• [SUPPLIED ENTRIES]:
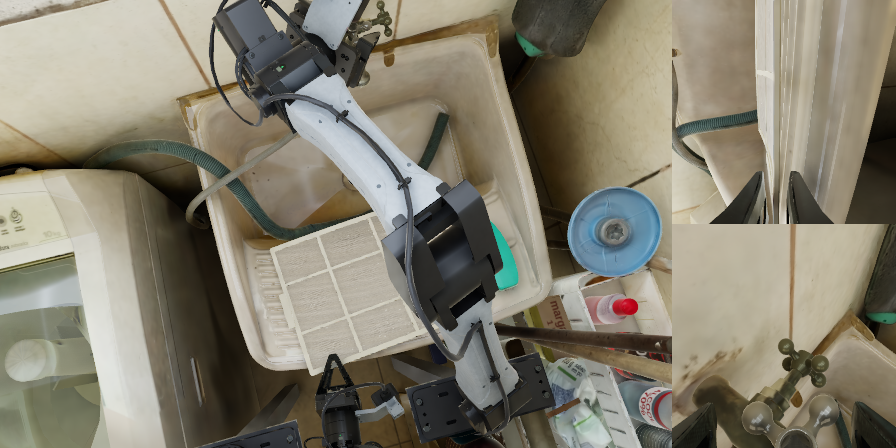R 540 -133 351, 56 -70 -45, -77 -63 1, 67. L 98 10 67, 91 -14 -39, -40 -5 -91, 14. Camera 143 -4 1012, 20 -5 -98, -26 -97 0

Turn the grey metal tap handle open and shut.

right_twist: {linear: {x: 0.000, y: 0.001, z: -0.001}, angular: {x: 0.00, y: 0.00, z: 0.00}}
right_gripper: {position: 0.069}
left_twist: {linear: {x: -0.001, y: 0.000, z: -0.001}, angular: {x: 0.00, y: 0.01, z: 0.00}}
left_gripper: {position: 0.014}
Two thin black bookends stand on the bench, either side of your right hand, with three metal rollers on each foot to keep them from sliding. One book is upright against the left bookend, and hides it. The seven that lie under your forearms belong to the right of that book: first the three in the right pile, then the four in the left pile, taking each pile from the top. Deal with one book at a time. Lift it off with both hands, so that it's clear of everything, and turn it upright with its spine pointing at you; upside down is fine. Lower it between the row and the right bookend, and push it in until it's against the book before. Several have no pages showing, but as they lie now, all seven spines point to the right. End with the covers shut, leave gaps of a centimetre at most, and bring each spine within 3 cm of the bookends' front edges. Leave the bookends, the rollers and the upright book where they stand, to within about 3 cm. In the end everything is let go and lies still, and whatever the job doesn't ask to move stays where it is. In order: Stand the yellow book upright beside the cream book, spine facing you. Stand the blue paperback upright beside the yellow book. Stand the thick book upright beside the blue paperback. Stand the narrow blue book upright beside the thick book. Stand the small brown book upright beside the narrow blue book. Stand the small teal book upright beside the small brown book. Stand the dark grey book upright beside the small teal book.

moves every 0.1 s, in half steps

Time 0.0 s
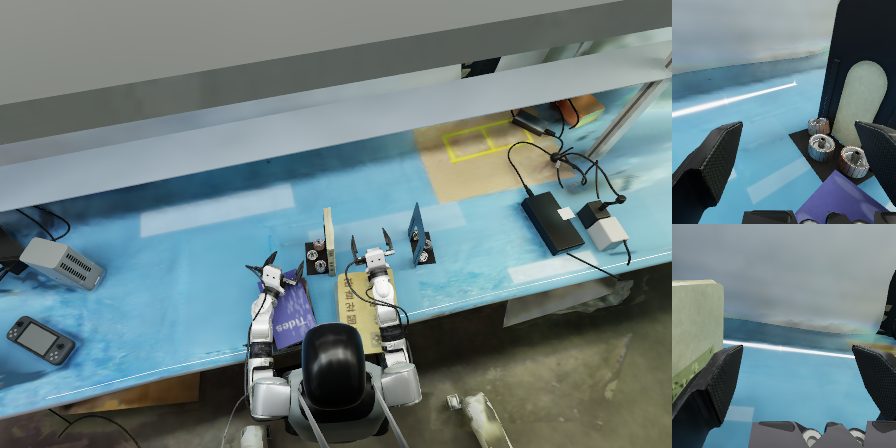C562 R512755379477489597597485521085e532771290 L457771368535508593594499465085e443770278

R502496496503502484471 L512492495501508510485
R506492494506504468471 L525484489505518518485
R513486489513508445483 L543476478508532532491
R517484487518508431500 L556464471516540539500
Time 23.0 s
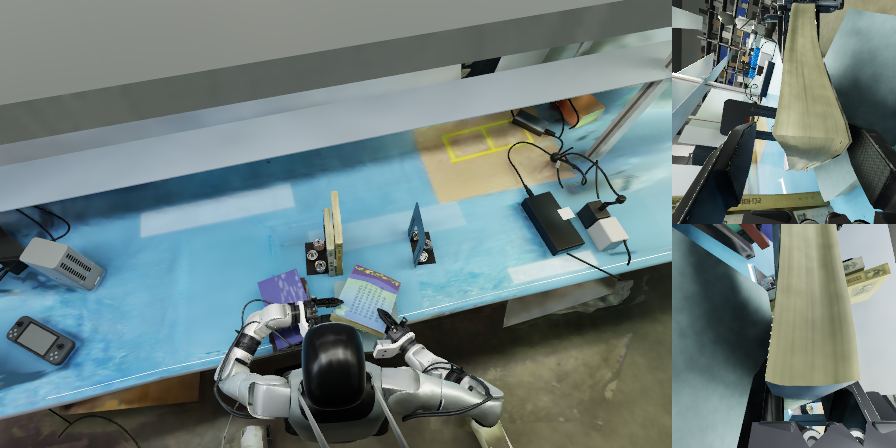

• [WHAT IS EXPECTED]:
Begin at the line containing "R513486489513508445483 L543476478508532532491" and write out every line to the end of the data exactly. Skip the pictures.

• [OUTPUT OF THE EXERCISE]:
R513486489513508445483 L543476478508532532491
R517484487518508431500 L556464471516540539500
Time 23.0 s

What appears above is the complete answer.